Anyway, you bring up some interesting points in the beginning. We are conditioned to want to be "cool" and "laid back" when it comes to dating, and we're similarly conditioned to kind of mock or demonize those that can't throw out the airs of polite detachment when it comes to their sexuality.

 

So, we have all these women claiming to "just want to have fun" when in many cases they just want to say that they "just want to have fun" because they don't want to appear clingy, or needy, or pathetic, or desperate, or any of a number of adjectives that they would love to forever disassociate themselves from.

 

But really, the vast majority of us (including the men) would love a committed, trusting partner. Most of us just aren't willing to be vulnerable and trusting enough, nor risk enough of our ego to find one that works.

 

And it's also true that it is waaaaay too easy to give up and try another avenue when a social connection isn't working immediately. We have online, so anyone and everyone is so utterly replaceable. All these little flickering, impermanent connections, so many perhaps, that we lose sight of the more serious lasting ones in the debris.

 

"Hey... I have 250 Facebook friends! Four guys asked me out! Two people at my work think I'm hot!" Or, "I just go 3 women's phone numbers last night, and I have two more dates later this week... I'm on a roll!"

 

But where do most of these "connections" lead anyone?
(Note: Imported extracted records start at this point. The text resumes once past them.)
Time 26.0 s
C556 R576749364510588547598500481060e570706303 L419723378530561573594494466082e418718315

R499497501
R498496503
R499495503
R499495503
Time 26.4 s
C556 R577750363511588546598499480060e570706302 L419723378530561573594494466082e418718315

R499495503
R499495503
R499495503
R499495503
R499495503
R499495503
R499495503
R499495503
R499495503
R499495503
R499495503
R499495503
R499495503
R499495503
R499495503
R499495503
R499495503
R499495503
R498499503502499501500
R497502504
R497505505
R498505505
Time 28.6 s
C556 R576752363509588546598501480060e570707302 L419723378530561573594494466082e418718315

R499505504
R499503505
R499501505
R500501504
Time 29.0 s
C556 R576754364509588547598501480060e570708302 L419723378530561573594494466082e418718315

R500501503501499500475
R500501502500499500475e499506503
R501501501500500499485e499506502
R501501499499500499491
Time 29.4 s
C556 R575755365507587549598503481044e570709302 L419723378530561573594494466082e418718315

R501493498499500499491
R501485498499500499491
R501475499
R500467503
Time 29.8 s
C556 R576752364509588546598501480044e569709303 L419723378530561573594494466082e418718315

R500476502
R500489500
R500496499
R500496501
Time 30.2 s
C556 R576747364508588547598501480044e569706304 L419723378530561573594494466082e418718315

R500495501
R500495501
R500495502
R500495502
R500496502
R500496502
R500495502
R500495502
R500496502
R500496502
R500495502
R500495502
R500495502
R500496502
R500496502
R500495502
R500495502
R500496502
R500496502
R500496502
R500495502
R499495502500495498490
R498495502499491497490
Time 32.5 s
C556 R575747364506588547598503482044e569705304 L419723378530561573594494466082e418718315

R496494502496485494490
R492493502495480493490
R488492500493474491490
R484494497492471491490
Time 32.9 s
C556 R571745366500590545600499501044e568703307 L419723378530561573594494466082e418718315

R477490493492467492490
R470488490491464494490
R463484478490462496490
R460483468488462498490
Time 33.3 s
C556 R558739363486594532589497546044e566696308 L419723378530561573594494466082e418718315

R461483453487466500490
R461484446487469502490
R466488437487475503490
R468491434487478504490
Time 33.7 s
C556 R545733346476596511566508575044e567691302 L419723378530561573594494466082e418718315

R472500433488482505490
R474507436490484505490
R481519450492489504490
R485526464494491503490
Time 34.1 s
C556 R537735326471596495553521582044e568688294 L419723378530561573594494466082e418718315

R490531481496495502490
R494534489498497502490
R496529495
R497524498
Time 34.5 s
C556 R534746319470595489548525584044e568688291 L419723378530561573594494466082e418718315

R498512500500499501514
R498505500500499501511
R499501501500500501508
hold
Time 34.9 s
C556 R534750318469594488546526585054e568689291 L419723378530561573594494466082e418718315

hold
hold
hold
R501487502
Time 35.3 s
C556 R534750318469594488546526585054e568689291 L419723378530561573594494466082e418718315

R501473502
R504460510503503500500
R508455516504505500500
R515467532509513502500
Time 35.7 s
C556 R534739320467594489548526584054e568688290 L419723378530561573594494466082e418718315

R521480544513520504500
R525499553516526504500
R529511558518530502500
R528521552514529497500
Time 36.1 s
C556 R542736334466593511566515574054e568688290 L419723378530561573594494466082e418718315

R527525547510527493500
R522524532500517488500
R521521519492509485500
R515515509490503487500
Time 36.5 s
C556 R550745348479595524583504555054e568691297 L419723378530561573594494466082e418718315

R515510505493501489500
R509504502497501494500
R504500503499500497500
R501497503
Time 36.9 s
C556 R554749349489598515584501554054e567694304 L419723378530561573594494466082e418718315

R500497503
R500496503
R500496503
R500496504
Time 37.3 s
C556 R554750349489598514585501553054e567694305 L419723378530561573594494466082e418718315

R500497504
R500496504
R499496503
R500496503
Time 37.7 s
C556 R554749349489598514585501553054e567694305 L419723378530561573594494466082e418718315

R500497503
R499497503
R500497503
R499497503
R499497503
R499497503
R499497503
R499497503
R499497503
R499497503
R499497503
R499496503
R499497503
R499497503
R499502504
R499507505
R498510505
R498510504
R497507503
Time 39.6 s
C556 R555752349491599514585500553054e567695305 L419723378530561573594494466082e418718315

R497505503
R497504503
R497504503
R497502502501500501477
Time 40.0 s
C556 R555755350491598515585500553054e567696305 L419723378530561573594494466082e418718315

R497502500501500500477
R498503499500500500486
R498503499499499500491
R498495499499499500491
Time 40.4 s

There is such thing as too much of a good thing. If I hadn't eaten ice-cream in 6 months, the idea of a scoop of chocolate would seem to be an other-worldly opportunity for me. But hey, I live accross the street from a Ben & Jerry's, and I'm literally a nickel's throw from Chocolate Fudge Brownie (literally). It's just not a big deal.

 

When everything is so available, so varried, so prevelent, then it tends to lose its sanctity, it's specialness. It's not that there's "no one out there worth dating", but rather, "there are waaaaay too many people out there worth dating." So many, that would lose site of what it means to make something that lasts.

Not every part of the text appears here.